Publication date: 11th March 2026
Perovskite-inspired materials (PIMs) have been proposed as alternatives to lead-halide perovskites (LHPs) for different optoelectronic applications [1], such as indoor photovoltaics (IPVs) [2]. In addition to the inspiration by the extraordinary properties of LHPs, search for alternative PIMs is motivated by the stability issues and the controversial effect of lead-toxicity on the sustainability of LHPs [1]. From the application point of view, IPVs present an interesting opportunity to improve the energy efficiency of buildings by using the ambient lighting to power small electronic appliances. Further, wide-bandgap perovskites and PIMs have shown promising results for efficient indoor light conversion [2].
To provide insights on fundamental optical and optoelectronic properties of Bi-based PIMs (Bi-PIMs), we measured the optical constants (that is, complex refractive index spectra) of two promising Bi-PIMs, namely Cu2AgBiI6 (CABI) and Cs3Bi2I6Br3 (CBI), as thin films via spectroscopic ellipsometry [3]. From the data, we extracted the bandgaps of 1.98 to 2.09 eV for CABI and 2.33 to 2.43 eV for CBI, respectively, where the ranges represent variances among the different methods that were applied (that is, Tauc plot, Elliot’s model, and critical point fitting). High absorption coefficients (>105 cm-1) were observed. Notably, spectra for both the real and imaginary parts of the refractive indices (which are required for device simulations) were simultaneously determined.
The obtained optical constant spectra were applied to simulate a reference device using these Bi-PIMs as the absorber for IPV application under the irradiance of white light-emitting diode (WLED) with varying color temperature and illuminance level. Theoretical limit for the power conversion efficiency of CABI device based on the measured optical constants exceeded 40% under 4000 K WLED irradiance. Further research on the electronic properties, for example, the origin of observed below bandgap absorption, and electrical device operation are suggested to help closing the gap between the theoretical and experimental (5-6% [4]) efficiencies.

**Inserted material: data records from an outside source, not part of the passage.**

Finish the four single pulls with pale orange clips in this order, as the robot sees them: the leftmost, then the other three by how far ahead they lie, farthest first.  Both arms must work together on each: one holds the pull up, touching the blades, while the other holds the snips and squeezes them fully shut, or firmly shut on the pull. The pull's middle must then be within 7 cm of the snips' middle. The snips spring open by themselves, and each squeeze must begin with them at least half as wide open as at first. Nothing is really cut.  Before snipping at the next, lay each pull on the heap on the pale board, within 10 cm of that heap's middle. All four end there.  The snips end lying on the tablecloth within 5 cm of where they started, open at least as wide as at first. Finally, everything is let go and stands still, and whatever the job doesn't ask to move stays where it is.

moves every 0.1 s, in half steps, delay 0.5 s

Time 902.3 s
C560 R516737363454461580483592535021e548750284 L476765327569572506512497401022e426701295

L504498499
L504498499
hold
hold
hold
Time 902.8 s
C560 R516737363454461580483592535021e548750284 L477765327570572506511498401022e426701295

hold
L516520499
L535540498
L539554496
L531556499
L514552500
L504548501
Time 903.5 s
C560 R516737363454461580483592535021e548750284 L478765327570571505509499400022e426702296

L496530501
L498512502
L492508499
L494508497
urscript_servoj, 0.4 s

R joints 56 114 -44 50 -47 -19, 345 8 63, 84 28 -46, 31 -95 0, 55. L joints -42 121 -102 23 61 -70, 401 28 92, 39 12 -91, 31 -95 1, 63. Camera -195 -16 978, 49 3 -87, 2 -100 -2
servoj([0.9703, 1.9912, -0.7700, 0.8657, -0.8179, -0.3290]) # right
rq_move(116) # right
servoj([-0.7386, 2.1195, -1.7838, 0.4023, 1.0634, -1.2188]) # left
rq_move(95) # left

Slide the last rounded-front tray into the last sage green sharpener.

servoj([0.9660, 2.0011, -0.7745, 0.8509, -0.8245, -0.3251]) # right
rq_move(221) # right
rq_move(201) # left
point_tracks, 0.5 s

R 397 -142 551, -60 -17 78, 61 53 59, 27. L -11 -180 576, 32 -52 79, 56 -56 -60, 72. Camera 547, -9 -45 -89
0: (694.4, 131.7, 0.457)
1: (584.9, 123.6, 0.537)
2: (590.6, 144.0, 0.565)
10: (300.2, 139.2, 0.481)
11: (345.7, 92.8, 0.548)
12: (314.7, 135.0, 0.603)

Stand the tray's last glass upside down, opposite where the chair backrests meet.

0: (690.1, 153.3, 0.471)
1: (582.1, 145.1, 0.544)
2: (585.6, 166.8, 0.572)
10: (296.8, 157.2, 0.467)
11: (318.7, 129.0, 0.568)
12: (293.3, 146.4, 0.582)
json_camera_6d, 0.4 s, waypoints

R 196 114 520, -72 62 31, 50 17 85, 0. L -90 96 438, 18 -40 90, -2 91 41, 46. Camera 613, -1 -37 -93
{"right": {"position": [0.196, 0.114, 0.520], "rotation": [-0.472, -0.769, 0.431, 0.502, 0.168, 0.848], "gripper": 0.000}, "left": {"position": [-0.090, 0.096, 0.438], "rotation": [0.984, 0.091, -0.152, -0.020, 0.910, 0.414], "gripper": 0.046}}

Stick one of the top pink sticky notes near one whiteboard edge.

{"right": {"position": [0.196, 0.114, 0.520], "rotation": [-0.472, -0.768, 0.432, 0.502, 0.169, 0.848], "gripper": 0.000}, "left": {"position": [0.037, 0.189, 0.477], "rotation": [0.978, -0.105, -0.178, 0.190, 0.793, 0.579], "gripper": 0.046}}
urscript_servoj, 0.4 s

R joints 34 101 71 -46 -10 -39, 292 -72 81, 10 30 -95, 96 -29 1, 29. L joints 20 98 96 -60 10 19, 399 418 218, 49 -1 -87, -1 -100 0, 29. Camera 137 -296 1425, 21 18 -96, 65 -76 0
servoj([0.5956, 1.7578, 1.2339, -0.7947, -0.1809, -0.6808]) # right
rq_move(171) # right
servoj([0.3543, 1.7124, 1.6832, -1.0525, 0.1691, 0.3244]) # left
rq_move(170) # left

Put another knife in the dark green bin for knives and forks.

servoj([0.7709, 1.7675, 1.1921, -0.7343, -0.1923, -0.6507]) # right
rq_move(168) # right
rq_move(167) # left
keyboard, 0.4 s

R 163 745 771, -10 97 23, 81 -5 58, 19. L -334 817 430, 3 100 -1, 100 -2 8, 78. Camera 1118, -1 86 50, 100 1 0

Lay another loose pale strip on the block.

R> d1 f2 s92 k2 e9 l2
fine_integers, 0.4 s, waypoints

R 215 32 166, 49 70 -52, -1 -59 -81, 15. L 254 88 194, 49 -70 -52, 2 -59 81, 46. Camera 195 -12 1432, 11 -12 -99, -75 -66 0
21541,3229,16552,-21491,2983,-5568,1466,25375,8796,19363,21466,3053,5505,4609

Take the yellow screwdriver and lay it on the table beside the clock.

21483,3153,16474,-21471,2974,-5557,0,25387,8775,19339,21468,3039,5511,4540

We thank the LMD group at the University of Turku for discussions about ellipsometry, Joaquin Valdez Garcia for discussions about AFM, and Ermei Mäkilä for discussions about SEM. A.K. thanks the University of Turku Graduate School (UTUGS), Jenny and Antti Wihuri Foundation and Lieto Savings Bank Foundation (KesPV project) for funding his doctoral research. M.H. thanks SUSMAT profiling funding (Research Council of Finland and University of Turku). G.K.G., S.T., and P.V. thank the SPOT-IT project founded by the CET Partnership, the Clean and Energy Transition Partnership under the 2022 CET Partnership joint call for research proposal, cofounded by the European Commission (GA 101069750) and with the founding of the organizations detailed on https://cetpartnership.eu/funding-agencies-and-call-modules. S.Y. and K.M. thank Circular Materials Bioeconomy Network funded by Ministry of Education and Culture, Finland (CIMANET, Decision No. VN/3137/2024-OKM-6). P.V. acknowledges funding from Research Council of Finland, Decision No. 347772. The work is part of the Research Council of Finland Flagship Programme, Photonics Research and Innovation (PREIN), Decision No. 346511. This study was conducted using MARI infrastructure at the University of Turku.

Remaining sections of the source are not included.